けれどゲームが絶対として目指したのは、独占だし、100万の世界だったのか…と、ガックリ来たわけですね。

私はその分野は得意ではないので、正直、ここは自分が身を置く世界ではないと思いました。

その後、フリーになって、いろいろな出版社ゲームとのコーディネイトを目指すんですが、そこは「儲かる」+「はず」という仮定の意識を持った方々とうまくいかず、終了してしまいました。

かくして私は、いわゆる「ゲーム雑誌」を去り、「情報」について考える日々が続いているのであります。

woody-awarewoody-aware 2011/06/10 23:42  「ひとつ、ふたつ、たくさん…」の理論、分かる様な気が致します。

 原始的な人々の間での数概念・数詞とは、「ひとつ、ふたつ、たくさん」というのが文化人類学的に有ったと思うのですが、其れと全く同じですね。
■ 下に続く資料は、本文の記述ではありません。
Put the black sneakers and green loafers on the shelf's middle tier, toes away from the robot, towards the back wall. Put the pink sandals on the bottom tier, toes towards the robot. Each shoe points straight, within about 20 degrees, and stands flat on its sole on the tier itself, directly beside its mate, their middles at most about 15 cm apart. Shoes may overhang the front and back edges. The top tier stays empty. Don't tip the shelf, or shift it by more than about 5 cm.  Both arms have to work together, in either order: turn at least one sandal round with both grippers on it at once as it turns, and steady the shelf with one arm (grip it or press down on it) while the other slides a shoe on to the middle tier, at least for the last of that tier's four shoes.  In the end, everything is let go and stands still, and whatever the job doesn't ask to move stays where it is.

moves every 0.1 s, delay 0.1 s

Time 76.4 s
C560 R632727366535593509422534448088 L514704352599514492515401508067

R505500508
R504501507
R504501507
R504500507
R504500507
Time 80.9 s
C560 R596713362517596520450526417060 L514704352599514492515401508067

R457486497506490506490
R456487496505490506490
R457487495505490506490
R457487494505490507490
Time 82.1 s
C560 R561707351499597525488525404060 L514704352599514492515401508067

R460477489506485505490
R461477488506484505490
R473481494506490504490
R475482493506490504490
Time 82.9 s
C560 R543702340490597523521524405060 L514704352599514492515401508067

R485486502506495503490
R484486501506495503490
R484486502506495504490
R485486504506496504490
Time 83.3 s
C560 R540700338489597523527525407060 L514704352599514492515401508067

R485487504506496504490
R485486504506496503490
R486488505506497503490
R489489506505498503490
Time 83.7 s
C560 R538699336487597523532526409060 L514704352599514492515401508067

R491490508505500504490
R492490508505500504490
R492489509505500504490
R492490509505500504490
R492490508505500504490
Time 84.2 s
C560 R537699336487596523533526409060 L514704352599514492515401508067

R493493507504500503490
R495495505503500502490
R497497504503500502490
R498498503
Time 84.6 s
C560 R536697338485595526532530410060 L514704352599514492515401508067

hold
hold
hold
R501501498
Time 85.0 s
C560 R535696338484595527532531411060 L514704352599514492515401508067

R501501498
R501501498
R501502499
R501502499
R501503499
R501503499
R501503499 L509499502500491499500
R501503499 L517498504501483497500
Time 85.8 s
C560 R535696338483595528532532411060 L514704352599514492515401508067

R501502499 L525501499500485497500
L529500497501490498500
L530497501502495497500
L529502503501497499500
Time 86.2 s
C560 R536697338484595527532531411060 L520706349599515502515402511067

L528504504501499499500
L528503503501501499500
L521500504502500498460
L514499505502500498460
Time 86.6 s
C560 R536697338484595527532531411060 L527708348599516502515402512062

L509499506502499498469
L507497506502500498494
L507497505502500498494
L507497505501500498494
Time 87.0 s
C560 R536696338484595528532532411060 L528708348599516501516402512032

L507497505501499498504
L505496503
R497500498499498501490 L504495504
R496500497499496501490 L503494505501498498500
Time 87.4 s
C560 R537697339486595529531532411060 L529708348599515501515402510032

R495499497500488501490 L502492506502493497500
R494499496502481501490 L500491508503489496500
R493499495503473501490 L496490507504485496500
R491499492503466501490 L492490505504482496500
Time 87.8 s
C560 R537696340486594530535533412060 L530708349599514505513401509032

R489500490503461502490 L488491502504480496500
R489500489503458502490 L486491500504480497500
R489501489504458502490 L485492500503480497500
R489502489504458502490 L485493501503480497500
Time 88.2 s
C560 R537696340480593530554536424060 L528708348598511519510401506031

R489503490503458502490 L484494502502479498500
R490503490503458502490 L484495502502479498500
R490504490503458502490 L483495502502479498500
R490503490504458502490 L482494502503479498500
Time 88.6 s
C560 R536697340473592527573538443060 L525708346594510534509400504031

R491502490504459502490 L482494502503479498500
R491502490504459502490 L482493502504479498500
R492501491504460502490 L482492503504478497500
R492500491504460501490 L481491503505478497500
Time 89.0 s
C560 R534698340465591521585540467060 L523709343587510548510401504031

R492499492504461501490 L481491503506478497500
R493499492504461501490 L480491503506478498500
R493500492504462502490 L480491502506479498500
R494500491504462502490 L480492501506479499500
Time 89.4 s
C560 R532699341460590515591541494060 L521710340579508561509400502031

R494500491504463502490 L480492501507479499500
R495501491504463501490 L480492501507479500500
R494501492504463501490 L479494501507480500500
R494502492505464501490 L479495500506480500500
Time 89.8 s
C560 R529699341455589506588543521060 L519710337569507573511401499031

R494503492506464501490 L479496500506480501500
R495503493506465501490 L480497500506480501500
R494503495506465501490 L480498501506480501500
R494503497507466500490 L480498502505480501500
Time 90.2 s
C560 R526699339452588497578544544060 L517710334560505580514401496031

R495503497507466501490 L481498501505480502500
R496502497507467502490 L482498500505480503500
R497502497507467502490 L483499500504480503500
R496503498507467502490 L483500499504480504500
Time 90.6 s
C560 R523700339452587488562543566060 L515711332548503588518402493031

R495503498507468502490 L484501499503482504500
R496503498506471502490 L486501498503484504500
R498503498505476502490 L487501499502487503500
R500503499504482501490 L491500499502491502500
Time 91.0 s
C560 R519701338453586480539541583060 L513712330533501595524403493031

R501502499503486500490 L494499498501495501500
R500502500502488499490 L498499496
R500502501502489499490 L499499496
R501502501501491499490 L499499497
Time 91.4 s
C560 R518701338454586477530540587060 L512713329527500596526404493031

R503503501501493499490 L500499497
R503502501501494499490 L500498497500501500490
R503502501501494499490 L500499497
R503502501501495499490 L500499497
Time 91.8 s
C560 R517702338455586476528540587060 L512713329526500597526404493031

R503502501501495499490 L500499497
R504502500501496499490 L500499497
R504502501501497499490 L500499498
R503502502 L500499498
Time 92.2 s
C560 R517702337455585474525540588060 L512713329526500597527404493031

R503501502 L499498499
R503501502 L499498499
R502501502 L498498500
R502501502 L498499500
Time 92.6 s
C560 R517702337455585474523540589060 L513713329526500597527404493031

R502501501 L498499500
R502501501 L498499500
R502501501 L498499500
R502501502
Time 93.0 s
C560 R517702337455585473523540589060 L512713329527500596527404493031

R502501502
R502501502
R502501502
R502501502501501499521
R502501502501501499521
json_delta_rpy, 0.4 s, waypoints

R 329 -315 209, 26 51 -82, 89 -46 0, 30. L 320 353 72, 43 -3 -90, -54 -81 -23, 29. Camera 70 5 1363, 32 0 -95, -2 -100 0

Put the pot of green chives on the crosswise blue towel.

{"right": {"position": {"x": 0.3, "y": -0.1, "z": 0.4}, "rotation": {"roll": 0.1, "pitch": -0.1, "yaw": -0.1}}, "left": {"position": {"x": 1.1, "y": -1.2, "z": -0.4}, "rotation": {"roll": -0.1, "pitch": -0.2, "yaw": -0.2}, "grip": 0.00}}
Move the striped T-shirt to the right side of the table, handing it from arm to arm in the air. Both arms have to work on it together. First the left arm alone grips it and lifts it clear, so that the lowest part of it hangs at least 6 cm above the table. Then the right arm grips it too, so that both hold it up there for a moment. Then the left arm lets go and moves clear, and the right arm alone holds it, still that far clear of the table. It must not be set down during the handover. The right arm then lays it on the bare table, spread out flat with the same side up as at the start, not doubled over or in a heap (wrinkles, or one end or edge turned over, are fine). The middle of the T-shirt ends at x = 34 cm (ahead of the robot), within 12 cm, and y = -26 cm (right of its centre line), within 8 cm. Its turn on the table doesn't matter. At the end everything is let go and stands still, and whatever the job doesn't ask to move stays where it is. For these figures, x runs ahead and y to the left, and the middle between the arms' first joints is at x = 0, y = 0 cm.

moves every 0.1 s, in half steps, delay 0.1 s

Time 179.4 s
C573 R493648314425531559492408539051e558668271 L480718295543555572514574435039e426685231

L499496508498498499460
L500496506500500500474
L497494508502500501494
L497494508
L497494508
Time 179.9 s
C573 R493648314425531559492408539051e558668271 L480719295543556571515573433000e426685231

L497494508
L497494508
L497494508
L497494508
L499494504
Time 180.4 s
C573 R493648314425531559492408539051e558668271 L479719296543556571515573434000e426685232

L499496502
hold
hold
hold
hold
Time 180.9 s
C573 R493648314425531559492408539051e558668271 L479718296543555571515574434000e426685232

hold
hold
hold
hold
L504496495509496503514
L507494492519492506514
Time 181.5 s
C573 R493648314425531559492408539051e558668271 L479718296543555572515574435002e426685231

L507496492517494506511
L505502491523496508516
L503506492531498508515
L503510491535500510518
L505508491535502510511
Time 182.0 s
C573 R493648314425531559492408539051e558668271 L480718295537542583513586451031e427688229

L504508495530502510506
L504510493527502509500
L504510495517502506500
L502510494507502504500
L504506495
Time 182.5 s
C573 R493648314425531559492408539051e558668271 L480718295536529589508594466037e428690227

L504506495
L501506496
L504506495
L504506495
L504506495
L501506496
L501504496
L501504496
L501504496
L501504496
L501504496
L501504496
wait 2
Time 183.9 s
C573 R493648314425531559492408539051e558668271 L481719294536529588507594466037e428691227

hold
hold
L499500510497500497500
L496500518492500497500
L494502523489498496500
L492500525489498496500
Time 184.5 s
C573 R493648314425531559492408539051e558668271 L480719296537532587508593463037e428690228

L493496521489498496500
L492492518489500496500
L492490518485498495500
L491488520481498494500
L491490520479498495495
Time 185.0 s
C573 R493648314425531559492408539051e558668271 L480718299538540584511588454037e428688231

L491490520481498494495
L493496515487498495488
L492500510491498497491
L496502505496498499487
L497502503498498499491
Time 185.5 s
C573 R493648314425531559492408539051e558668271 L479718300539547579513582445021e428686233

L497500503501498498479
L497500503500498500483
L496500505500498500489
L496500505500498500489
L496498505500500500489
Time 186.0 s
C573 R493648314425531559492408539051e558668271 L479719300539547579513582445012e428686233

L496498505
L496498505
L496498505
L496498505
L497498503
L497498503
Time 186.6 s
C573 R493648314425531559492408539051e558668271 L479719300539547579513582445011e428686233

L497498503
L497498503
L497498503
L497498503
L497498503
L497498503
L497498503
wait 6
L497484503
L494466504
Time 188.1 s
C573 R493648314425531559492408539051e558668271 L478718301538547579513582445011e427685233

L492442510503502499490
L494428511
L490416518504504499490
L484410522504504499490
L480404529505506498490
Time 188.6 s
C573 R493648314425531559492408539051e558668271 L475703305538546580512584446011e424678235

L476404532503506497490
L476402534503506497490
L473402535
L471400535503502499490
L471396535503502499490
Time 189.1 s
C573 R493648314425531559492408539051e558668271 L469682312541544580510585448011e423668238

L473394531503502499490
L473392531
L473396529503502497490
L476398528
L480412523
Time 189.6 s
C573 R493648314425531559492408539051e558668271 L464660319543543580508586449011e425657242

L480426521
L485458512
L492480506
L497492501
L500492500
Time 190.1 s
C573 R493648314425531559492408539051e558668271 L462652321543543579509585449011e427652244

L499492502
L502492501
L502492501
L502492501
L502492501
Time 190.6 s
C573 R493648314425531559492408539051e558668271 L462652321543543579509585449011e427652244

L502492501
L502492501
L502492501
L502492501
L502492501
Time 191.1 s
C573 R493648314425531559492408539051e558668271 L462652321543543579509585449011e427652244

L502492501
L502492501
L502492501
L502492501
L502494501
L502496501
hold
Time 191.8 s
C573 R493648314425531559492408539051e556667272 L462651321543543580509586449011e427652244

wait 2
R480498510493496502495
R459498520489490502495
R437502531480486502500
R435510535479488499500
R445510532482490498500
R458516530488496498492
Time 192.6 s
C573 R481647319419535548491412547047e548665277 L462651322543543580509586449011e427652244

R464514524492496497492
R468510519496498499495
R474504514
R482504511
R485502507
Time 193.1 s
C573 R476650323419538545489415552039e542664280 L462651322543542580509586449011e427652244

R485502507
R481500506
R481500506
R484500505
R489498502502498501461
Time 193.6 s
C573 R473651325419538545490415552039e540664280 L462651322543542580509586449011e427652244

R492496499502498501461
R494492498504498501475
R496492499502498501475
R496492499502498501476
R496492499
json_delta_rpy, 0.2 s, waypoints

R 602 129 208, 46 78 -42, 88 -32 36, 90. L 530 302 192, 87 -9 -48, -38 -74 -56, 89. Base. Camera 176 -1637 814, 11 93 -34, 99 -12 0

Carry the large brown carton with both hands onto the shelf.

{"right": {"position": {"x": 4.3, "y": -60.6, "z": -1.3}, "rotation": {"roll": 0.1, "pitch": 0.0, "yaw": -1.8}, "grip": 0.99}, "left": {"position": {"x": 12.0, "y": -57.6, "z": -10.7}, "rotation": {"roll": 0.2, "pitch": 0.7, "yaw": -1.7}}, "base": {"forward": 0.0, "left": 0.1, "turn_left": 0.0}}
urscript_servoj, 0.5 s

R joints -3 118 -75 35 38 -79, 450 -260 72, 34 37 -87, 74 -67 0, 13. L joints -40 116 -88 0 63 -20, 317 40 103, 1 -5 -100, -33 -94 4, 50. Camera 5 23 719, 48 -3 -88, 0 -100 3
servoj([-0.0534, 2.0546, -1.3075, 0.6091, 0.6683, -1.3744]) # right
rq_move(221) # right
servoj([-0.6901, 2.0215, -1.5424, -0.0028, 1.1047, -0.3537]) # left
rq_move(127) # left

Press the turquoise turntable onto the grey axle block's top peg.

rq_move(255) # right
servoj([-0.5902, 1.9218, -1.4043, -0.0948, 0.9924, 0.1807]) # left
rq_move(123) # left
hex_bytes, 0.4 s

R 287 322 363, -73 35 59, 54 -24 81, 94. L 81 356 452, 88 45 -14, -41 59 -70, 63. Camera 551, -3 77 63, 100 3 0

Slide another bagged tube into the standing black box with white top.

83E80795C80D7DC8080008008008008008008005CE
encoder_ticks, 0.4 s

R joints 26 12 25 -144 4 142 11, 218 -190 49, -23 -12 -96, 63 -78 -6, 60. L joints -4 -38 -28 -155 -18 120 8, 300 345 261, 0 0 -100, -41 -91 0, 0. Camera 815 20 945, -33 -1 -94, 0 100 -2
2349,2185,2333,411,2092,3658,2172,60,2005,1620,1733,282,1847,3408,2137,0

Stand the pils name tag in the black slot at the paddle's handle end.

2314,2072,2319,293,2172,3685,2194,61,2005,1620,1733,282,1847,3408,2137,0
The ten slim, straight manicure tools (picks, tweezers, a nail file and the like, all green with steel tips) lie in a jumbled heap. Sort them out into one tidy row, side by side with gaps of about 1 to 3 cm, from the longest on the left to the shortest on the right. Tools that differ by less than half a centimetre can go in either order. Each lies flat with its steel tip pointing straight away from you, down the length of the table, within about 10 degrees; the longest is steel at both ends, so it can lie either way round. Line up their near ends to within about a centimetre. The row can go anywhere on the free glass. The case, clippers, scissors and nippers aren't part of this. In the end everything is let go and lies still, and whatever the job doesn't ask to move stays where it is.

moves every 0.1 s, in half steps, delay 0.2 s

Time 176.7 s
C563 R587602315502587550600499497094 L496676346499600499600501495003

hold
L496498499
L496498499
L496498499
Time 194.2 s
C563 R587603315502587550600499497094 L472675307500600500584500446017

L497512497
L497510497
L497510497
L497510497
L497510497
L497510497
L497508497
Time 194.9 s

 「数認知」という上では、人間は斯うで、そして「第三」の項目には人それぞれの個性が入り、情報がばらばらに成る、という事でしょうか?

 私は個人的には、人間は「3つ」迄は認識出来るものだと思って居ました。だから「一つ、二つ、三つ」迄だという考えを持って居たのですが、さあにんさんのお言葉は此れよりも厳しいです。

 「ひとつ、とふたつ」のみが有って、其れが「業界の容量」なんだという認識は、とても貴重に思えます。

 此れは私の数詞(数概念)に関する概念を、根底的に「反省」させられました。

sarninsarnin 2011/06/11 16:08 2つの指定席はジャンルごと…と思ってますんで、新しいジャンルで芽が出ることもあると思います。
ただ、いろんなメディアを見ていると、やっぱり語られるのはトップ2までで、残りは「その他」、もしくは「個性的」とかの呼び名なんですよねぇ。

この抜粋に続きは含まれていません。